A reasonably up to date version of GNU assembler is needed to compile
ARM assembly code, which is fine for linux and android. Making NEON assembly
code compile for iPhone may be a bit tricky, which is a rather common issue:
http://comments.gmane.org/gmane.comp.graphics.pixman/1052?set_lines=100000
The same patches are also available at:
http://cgit.freedesktop.org/~siamashka/libjpeg-turbo/log/?h=sent/20110422-arm-neon-try1
Forgot to add a summary. These ARM NEON patches provide more than 2x overall speedup on ARM Cortex-A9 for decoding images with djpeg and using '-dct fast' option. But there is a significant performance improvement even with the default dct because of colorspace conversion optimization.
Questions:
Is there a way to do runtime detection of Neon without relying on /proc/cpuinfo?

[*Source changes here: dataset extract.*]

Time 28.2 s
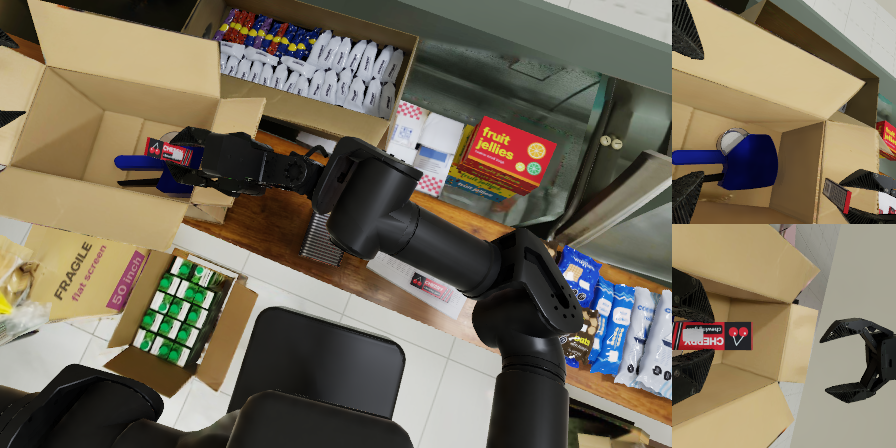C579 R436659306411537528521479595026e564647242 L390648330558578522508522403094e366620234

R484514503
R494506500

Relying on a platform-specific trick like that makes me nervous.
The inclusion of AM_PROG_AS in configure.ac needs to be conditional on the platform being == "arm", if possible.

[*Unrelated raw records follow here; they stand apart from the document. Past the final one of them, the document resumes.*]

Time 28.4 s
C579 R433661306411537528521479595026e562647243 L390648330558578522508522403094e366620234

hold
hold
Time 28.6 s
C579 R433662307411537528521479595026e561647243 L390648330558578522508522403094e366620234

To elaborate on the first question, with SSE2 and other x86 SIMD features, there is a special assembly instruction that can be issued to detect their presence in the CPU. Surely such a thing exists for ARM as well, otherwise how would the Linux kernel know how to populate /proc/cpuinfo?
See simd/jsimdcpu.asm.
It's not so easy. There is a set of coprocessor registers which can be read to obtain such information, but they are not accessible from userspace. A quote from: http://infocenter.arm.com/help/topic/com.arm.doc.ddi0406b/index.html
"B5.1.2 General features of the CPUID registers
All of the CPUID registers are:
- 32-bit read-only registers
- accessible only in privileged modes"
This all makes runtime cpu features detection really ugly and system dependent on ARM because the OS kernel has to somehow provide such information to the userspace applications. I have summarized the current situation here, and it looks like using /proc/cpuinfo is the least problematic method at the moment : http://lists.arm.linux.org.uk/lurker/message/20110426.215344.2ccef634.en.html
I did not get any reply yet, but I will try to keep pushing the arm linux guys to have /proc/cpuinfo at least properly documented. Russell King is the maintainer of arm support in linux.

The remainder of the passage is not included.